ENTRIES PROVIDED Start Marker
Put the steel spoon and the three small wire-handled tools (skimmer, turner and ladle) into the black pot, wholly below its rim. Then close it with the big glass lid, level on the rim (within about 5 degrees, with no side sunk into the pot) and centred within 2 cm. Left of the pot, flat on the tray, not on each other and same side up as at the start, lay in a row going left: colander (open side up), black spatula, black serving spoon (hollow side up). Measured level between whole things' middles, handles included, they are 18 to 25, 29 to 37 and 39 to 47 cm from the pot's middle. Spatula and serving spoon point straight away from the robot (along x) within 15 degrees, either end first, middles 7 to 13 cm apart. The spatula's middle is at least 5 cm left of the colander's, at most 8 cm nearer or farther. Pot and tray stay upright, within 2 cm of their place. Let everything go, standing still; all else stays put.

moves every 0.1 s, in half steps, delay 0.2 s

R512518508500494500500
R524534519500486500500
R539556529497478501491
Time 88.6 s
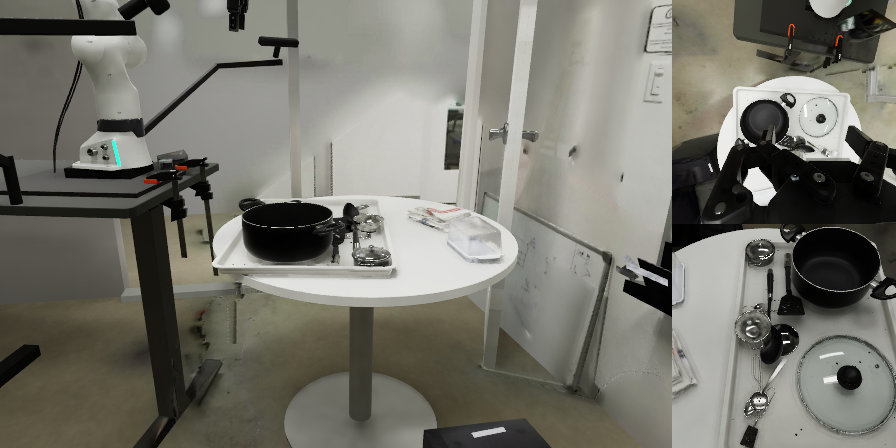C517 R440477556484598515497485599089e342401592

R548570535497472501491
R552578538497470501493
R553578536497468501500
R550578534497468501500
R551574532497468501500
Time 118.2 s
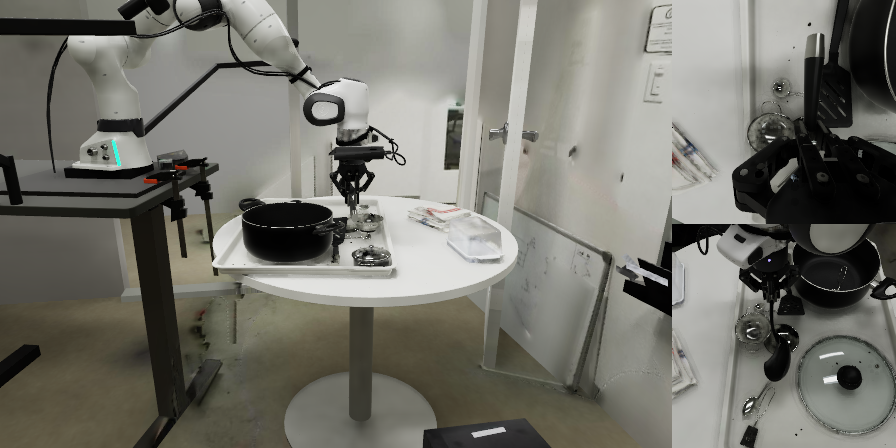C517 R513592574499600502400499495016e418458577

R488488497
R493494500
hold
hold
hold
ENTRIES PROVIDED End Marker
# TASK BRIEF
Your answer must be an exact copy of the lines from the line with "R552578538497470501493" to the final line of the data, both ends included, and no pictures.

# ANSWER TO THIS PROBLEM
R552578538497470501493
R553578536497468501500
R550578534497468501500
R551574532497468501500
Time 118.2 s
C517 R513592574499600502400499495016e418458577

R488488497
R493494500
hold
hold
hold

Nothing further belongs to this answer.